İlk atamalarda atama baraj puanı 100 üzerinden 60 olarak belirlenmişti. Yapılan başvurular sonucunda, başvuru sayılarının ayrılan kontenjana göre çok daha fazla olduğu Matematik, Fen ve Teknoloji, Tarih gibi branşlarda minimum atama puanları yüksek bir değer olarak 75’li puanlarda kalırken, bazı branşlarda minimum puanlar 60’a oldukça yaklaştı. Minimum atanma puanının düşmesi, o branş için başvuranların neredeyse hepsinin atanmış olması anlamına geliyor.
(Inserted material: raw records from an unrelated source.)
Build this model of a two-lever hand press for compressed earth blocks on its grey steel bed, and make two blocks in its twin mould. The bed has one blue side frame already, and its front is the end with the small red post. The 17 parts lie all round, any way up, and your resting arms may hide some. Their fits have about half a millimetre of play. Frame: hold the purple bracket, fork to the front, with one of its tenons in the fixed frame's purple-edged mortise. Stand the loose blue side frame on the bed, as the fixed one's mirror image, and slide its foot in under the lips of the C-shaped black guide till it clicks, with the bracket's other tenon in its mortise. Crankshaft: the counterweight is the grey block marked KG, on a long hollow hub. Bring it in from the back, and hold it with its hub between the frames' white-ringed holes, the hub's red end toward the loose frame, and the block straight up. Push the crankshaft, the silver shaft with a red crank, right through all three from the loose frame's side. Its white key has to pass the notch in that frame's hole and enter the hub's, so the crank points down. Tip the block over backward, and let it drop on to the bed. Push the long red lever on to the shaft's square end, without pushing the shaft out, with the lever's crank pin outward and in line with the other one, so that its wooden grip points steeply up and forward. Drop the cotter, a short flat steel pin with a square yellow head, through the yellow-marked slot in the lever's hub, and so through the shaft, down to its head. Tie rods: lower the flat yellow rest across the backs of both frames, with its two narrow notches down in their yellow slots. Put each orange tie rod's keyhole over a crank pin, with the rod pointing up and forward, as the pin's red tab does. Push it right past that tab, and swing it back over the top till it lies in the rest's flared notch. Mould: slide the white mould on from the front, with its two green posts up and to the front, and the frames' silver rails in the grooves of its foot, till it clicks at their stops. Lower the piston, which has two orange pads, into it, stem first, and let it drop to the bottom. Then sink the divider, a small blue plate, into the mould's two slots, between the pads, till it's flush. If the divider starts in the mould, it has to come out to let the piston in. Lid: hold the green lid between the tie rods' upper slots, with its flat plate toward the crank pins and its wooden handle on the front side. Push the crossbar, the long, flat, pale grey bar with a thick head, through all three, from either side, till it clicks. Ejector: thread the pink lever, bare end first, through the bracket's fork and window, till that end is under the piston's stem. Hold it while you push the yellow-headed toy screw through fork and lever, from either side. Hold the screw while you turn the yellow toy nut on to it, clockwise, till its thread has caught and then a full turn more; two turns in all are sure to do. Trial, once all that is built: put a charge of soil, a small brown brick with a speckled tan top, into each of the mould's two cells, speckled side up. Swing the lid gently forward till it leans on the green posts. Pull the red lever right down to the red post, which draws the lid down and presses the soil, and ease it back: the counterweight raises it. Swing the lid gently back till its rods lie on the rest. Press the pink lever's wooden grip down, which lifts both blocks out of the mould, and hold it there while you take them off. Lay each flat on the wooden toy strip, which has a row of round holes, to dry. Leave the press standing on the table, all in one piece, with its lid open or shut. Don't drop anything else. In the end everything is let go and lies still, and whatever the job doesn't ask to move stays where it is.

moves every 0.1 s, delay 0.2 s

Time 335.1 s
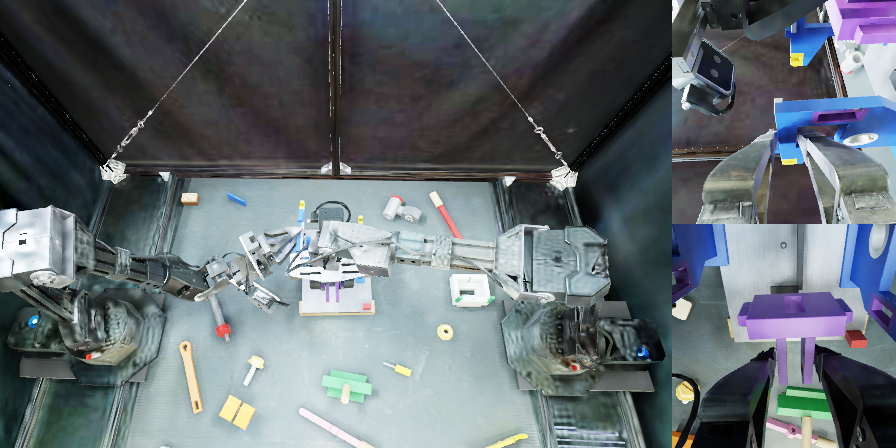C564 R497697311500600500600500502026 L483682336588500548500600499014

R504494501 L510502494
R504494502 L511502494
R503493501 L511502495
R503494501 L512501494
Okurlar, din kültürü ve ahlak bilgisi ile imam hatip liseleri (İHL) meslek derslerinin bu branşlar arasında olduğunu tahmin ediyordur elbette. Duruma biraz daha yakından bakalım.
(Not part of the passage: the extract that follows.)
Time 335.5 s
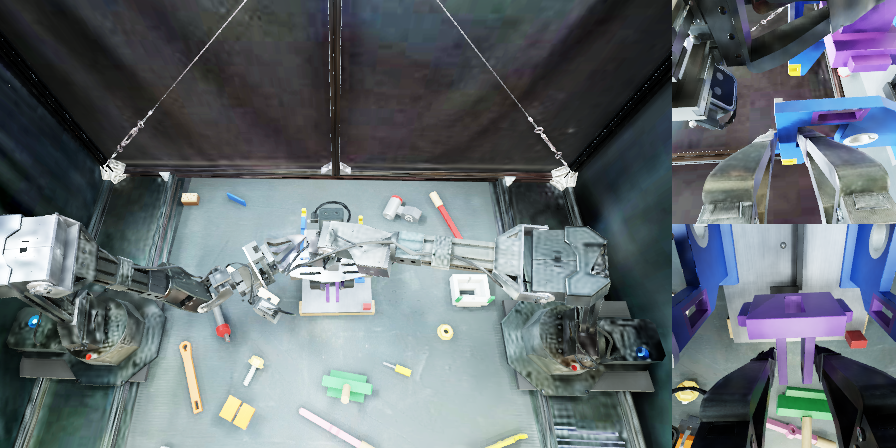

Özellikle din kültürü, AKP’li yıllarda en fazla öğretmenin atandığı branşların başında geliyor. AKP her yıl bu branşa oldukça yüksek bir oran ayırıyor. Son atama döneminde de bu kural değişmedi. İlk atama sonuçlarına baktığımızda, bahsi geçen branşlarda minimum puanların 60’a indiği görülüyor. Ve din kültürü için ayrılan bin 865 kişiden bin 756’sının, İHL öğretmenliği için başvuran 422 kişiden 419’unun atamasının yapıldığını görüyoruz. Karşılaştırma yapabilmemiz açısından, örneğin sınıf öğretmenliğine başvuran 9 bin 795 kişiden ancak bin 841’inin, matematik branşında 5 bin 830 kişiden ancak 1969’unun atanabildiğini not düşelim.
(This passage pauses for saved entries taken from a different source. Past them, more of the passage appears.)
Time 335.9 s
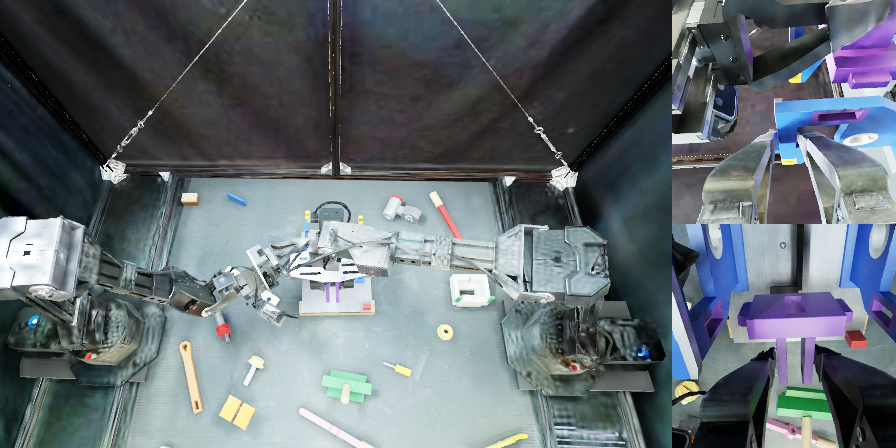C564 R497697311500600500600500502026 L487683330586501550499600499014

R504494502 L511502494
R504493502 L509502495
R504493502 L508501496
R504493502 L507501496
Ancak AKP burada da durmuyor. Her branştan binlerce öğretmen atama beklerken, AKP okullara daha fazla din öğretmeni göndermek için çabasını ek atamalarda da sürdürüyor. İlk atamalarda dolmayan 3 bin 227 kontenjanın, 2 bin 065’i yine din öğretmenliğine, 810’u da İHL meslek derslerine ayrılıyor! Herhalde bu branşlardan ataması yapılmayan öğretmen kalmasın diye de minimum atanma puanı da 50’ye indiriliyor.

Peki, AKP bütün enerjisini okulları din temelli derslerin öğretmenleri ile doldurmaya harcarken, resmi rakamlara göre bile sayısı 80 bini bulan öğretmen açığı nasıl kapatılacak? Bu sorunun AKP açısından çözümü, oldukça acımasız bir istihdam biçimi olan ücretli öğretmenlik. 80 bin kişilik açık, genel olarak mevsimlik işçilerin çalışma koşullarını hatırlatan ücretli öğretmenlerle kapatılmaya çalışılacak. Geçtiğimiz yıl bir sendikanın yaptığı araştırmaya göre, ülkemizdeki ücretli öğretmen sayısı yaklaşık 60 bini buluyordu. Sigortaları tam yatmayan, girdiği ders kadar ücret alan bu öğretmenler okullarda kadrolu öğretmenler gibi bütün işleri yapıyorlar. Resmi tatillere gelen okul günlerinde herhangi bir ücret alamayan bu öğretmenler, yaz aylarında da okullar tatil olduğu için maaş alamıyorlar. Ayrıca çalıştıkları aylarda da kadrolu öğretmenlerle aynı saat derse girseler de aldıkları ücret çok daha az. Ve bu koşullarda bile istihdamları, okullarında artık çoğunluğu AKP’ye yakınlığı ile bilinen müdürlerin iki dudağı arasından çıkan kelimelere bağlı.

AKP’nin bu oyunu atama dönemlerinde neredeyse her şekilde aynen tekrarlanıyor. Bir taraftan ataması yapılmayan onbinlerce öğretmen, diğer taraftan din temelli derslere yönelik yapılan açık ayrımcılık, diğer taraftan öğretmen açığını kapatmak için Ortaçağ koşullarında çalıştırılan ücretli öğretmenler. Bu oyunu bozacak olan, mesleğine ve meslektaşına sahip çıkan eğitim emekçileri olacak. Yeni eğitim öğretim yılı başlarken Fakir Baykurt hocanın sözlerini bir kez daha hatırlamalı: “Öğretmen boyun eğmez, öğretmen el açmaz. Öğretmen ders verir!”